2 · Fail-open by design
Anything uncertain — unparseable command, missing file, tool error — resolves to allow. In the hooks' own words: "a guard that blocks legitimate solo work gets ripped out; this one only blocks when it is certain."
3 · Deny once, allow the retry
The denial is friction for the reflexive action, not a wall. If the agent re-runs the exact call, it passes — because sometimes full resolution really is needed.
4 · The message teaches
A good denial contains the fix: the downscaled copy already written, the exact worktree command to run. The agent's next action is in the error text.
And fifth: an escape hatch, always — one touch .guard-off away. A guard you can't turn off is a guard you'll delete.
09 HONEST LIMITS
Fail-open is an admission
Choosing to allow on uncertainty means real violations pass when the guard can't be sure. That's the price of keeping the guard installed at all — a strict guard protects nothing after it's deleted.

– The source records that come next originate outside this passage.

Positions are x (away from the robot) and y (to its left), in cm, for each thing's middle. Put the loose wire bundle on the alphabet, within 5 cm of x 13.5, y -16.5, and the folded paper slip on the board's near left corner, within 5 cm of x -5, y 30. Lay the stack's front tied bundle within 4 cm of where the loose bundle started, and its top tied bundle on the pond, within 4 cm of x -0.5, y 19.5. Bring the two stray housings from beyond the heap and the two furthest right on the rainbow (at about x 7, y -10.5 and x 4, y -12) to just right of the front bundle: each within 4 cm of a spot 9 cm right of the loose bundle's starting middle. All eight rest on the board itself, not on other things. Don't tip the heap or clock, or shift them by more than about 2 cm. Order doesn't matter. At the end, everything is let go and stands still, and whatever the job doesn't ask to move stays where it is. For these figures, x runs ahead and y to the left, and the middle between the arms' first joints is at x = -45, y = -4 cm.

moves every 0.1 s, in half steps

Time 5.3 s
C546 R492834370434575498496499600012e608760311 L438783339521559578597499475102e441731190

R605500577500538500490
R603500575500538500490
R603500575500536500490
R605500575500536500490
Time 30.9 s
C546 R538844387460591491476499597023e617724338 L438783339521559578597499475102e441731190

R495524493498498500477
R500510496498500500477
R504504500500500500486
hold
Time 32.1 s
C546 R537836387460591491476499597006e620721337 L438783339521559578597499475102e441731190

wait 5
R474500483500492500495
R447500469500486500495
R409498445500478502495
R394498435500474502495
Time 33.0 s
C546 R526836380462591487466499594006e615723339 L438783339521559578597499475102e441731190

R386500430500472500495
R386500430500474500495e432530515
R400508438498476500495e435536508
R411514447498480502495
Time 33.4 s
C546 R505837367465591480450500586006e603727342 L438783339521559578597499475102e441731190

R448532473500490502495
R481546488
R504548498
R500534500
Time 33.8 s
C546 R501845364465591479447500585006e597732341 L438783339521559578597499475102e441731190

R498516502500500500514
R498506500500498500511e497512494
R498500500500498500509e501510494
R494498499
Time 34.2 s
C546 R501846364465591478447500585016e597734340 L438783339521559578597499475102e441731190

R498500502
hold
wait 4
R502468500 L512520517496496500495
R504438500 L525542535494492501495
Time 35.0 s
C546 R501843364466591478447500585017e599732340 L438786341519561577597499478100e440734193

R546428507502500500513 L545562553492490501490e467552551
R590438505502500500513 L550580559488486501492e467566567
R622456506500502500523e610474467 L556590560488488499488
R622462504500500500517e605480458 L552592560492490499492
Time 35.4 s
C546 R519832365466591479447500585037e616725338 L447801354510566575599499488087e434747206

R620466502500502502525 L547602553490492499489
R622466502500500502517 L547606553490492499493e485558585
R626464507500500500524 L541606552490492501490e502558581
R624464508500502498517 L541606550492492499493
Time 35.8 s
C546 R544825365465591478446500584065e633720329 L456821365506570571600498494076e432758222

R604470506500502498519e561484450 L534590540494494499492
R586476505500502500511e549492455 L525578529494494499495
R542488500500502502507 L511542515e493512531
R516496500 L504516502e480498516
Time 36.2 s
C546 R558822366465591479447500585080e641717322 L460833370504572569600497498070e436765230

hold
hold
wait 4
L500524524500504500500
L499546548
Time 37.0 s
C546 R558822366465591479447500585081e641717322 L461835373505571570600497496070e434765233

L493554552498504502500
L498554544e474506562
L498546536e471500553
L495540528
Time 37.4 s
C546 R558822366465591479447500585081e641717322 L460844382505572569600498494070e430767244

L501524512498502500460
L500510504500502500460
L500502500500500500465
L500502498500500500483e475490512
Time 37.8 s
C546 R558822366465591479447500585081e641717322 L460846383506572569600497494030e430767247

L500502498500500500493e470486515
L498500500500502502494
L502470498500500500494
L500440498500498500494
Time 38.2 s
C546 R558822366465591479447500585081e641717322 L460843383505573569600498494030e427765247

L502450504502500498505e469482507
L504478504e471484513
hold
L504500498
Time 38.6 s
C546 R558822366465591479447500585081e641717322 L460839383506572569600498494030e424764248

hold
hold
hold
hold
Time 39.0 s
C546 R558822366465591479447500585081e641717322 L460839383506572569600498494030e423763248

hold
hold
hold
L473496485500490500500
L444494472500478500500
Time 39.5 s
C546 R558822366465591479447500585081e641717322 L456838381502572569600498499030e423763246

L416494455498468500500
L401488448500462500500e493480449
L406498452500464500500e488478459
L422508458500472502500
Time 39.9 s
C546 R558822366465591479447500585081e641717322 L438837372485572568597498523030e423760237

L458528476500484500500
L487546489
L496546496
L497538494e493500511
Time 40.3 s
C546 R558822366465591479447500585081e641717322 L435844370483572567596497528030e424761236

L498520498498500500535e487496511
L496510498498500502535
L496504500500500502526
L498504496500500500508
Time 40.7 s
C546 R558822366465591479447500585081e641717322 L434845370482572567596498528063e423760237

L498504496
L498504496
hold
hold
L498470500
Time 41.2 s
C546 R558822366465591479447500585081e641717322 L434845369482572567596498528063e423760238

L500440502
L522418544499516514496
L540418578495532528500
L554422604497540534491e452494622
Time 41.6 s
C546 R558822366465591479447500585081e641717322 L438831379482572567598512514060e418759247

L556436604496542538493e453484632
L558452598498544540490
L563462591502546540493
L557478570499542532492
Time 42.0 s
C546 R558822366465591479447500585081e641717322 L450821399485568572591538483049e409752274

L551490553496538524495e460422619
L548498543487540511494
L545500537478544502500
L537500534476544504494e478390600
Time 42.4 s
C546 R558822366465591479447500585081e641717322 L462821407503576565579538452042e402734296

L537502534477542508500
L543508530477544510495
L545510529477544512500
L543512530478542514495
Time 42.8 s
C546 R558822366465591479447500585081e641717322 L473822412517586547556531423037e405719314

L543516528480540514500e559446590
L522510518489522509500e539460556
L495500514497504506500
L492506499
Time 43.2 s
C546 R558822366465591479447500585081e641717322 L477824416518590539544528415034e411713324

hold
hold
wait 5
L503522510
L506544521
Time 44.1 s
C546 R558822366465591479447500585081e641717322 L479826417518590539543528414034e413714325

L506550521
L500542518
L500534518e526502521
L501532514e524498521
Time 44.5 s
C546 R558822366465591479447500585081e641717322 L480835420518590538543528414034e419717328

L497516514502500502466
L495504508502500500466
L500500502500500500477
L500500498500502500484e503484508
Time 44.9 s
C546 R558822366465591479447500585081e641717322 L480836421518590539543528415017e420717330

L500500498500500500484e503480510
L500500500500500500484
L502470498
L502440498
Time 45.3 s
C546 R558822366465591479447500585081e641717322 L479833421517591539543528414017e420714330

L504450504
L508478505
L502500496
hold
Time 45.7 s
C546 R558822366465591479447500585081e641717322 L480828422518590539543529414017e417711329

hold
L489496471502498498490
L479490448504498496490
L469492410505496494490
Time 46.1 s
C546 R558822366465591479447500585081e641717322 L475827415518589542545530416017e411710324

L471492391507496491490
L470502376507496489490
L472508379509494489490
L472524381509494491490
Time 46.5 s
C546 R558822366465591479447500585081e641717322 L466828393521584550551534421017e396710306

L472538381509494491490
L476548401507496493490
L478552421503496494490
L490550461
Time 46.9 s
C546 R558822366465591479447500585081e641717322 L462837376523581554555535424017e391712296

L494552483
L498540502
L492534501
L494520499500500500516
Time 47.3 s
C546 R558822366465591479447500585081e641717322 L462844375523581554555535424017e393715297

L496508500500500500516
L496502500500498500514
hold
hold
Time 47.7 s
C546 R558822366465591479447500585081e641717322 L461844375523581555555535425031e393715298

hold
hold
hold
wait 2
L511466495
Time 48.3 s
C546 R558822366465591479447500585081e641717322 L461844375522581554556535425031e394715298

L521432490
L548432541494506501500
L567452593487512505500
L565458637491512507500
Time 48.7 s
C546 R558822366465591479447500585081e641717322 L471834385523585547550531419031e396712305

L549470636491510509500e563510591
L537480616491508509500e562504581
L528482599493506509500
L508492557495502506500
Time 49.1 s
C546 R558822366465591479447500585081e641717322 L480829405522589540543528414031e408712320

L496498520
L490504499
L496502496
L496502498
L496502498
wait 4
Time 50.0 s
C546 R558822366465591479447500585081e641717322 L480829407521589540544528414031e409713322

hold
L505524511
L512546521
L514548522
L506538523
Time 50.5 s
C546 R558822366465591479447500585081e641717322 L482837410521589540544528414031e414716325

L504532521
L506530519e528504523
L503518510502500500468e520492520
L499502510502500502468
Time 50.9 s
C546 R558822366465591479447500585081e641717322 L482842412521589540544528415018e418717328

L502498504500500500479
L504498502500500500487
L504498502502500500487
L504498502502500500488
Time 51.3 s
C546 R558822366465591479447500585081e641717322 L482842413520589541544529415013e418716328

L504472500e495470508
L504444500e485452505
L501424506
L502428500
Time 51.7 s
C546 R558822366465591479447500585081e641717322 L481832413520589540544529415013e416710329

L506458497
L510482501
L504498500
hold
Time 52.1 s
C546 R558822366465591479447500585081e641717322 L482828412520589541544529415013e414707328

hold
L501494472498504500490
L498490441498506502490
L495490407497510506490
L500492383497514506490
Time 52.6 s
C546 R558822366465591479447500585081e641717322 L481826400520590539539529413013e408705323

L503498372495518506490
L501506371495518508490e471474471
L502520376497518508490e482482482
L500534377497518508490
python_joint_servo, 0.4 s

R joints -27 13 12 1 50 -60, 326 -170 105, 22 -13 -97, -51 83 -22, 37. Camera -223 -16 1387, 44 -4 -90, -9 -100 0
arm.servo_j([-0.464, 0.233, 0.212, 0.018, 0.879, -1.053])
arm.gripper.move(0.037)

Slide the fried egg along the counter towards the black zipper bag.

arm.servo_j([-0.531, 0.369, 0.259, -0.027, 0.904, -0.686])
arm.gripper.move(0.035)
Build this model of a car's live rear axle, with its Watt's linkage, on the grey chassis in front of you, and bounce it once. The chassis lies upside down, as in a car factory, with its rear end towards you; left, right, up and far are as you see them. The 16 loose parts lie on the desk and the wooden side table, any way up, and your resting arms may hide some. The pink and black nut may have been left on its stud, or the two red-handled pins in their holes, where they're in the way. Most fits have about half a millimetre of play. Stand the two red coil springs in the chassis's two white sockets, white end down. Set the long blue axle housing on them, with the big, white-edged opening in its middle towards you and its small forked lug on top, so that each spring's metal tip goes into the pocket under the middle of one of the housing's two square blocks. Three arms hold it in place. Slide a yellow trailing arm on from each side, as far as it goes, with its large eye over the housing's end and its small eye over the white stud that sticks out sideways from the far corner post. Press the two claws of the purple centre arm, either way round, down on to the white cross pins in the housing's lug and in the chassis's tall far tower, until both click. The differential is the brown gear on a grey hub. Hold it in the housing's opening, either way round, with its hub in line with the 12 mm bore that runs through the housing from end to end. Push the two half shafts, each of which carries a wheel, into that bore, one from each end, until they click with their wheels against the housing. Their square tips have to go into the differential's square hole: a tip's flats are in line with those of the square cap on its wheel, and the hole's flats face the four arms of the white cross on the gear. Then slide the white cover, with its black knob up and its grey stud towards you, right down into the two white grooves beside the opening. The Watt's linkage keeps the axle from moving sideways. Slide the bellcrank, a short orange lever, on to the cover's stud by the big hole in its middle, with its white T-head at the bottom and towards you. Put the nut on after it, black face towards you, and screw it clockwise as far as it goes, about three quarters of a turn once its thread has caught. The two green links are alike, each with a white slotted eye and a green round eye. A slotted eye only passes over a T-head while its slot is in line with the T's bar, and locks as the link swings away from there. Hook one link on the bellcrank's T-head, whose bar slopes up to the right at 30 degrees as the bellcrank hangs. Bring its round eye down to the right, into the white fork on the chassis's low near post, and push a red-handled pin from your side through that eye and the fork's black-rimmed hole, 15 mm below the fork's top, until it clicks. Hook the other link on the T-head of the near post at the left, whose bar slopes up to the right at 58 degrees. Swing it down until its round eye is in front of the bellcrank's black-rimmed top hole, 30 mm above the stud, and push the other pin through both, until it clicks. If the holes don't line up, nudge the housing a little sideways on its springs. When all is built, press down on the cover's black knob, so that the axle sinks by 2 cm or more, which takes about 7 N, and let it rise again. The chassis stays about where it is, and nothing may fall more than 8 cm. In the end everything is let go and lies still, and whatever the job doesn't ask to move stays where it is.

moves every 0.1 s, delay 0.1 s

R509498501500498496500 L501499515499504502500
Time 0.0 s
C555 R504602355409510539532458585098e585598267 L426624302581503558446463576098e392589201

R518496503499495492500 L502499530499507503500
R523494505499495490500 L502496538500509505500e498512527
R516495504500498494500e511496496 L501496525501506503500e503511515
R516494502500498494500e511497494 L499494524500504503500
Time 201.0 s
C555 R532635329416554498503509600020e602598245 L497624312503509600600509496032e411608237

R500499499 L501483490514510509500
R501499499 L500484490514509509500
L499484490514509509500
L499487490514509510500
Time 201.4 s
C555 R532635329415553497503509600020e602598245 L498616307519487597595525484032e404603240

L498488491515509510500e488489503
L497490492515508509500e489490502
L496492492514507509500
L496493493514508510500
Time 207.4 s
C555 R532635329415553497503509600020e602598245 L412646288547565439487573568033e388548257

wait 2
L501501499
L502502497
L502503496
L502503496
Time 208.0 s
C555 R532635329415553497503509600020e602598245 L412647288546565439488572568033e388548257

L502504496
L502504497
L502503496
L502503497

Guards see tools, not intent
In demo 01's session, a wildcard delete during cleanup destroyed a file no safety net covered — the command was legitimate, the target selection was the error. No tool-boundary guard catches a correctly-formed mistake.
Portability is real work
The image guard shells out to a macOS-native tool; on other platforms that branch simply fails open. Owning small sharp tools means owning their edges — same trade as demo 02.
10 YOUR VERSION OF THIS
If you never touch code
Notice what you keep telling your AI twice. Anything you've corrected three times is not a conversation — it's a missing rule. Write it down where the agent reads it every session.
If you're technical
Audit before you build: count the waste in your own session logs first. Then climb the ladder — wrapper, then hook, then CI gate — and stop at the lowest level that holds.
If you build systems
Design denials as teaching moments: fail open on uncertainty, allow the retry, put the fix in the message, ship an escape hatch. Guards earn permanence by never blocking legitimate work.